At MCP serve time the DQL MCP refuses to serve any certified block whose datalex_contract reference doesn't resolve — so AI agents (Cursor, Claude Code, Copilot, your internal copilot) only ever get certified, traceable answers.
End-to-end tutorial (5 minutes)¶
The best way to feel the wedge is to run the joint walkthrough across the two example repos — both prebuilt with dbt + DuckDB so nothing else needs setup.

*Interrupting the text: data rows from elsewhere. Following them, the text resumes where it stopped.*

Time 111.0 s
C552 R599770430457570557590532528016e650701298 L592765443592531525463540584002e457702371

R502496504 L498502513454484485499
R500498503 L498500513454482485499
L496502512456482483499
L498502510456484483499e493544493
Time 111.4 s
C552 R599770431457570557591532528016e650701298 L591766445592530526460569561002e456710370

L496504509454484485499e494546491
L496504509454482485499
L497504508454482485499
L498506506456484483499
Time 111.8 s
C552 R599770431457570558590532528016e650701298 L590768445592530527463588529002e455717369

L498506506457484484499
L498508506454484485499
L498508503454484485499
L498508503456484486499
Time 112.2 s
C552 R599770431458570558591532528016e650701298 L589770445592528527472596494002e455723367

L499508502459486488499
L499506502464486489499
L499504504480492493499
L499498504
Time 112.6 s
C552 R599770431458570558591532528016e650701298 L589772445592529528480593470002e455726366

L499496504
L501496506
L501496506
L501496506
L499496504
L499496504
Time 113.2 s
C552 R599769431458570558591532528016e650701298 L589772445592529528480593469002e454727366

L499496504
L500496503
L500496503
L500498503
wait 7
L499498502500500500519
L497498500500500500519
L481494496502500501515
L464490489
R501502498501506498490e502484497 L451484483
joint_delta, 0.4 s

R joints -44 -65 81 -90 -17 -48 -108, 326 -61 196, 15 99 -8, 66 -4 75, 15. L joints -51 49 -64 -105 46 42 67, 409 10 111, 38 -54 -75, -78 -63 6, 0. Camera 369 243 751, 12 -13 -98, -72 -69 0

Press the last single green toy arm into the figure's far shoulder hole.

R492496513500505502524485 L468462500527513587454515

- Stage 1 — DataLex contracts. Clone
jaffle-shop-DataLex, rundbt build, open it withdatalex serve, walk the conceptual / logical / physical diagrams, and review the AI-drafted contract proposals. Full walkthrough: Jaffle Shop on DataLex. - Stage 2 — DQL certified blocks. Clone
jaffle-shop-dql, run the Docker quickstart, browse the certified blocks (each cites a DataLex contract viallmContext), open the Apps Command Center, and ask the AI chat a question. The MCP serves only certified answers. - Stage 3 — AI agent integration. Point Cursor or Claude Code at the DQL MCP server (
dql mcp serve) and ask in plain English. Same question, same answer, every time.
The manifest spec¶
DataLex and DQL never depend on each other's internals. They speak through a published, versioned JSON Schema spec at duckcode-ai/manifest-spec:
schemas/v1/datalex-manifest.schema.json— DataLex compiler outputschemas/v1/dql-manifest.schema.json— DQL compiler outputdocs/interop.md— the contract-id binding and resolution rulesdocs/versioning.md— SemVer + RFC discipline + 12-month support windows
Third-party tools (Atlan, Marquez, Monte Carlo, Datadog) can read these schemas without depending on either compiler. That's the moat.
Why federation, not a unified product¶
The two languages have different audiences, different runtimes (Python vs. TypeScript), and different release cadences. Combining them in one repo would slow both down. Federation via spec is the pattern proven by dbt's manifest, OpenAPI, and OpenLineage: shared contracts at the boundary, independent evolution at the implementation. We followed that pattern deliberately.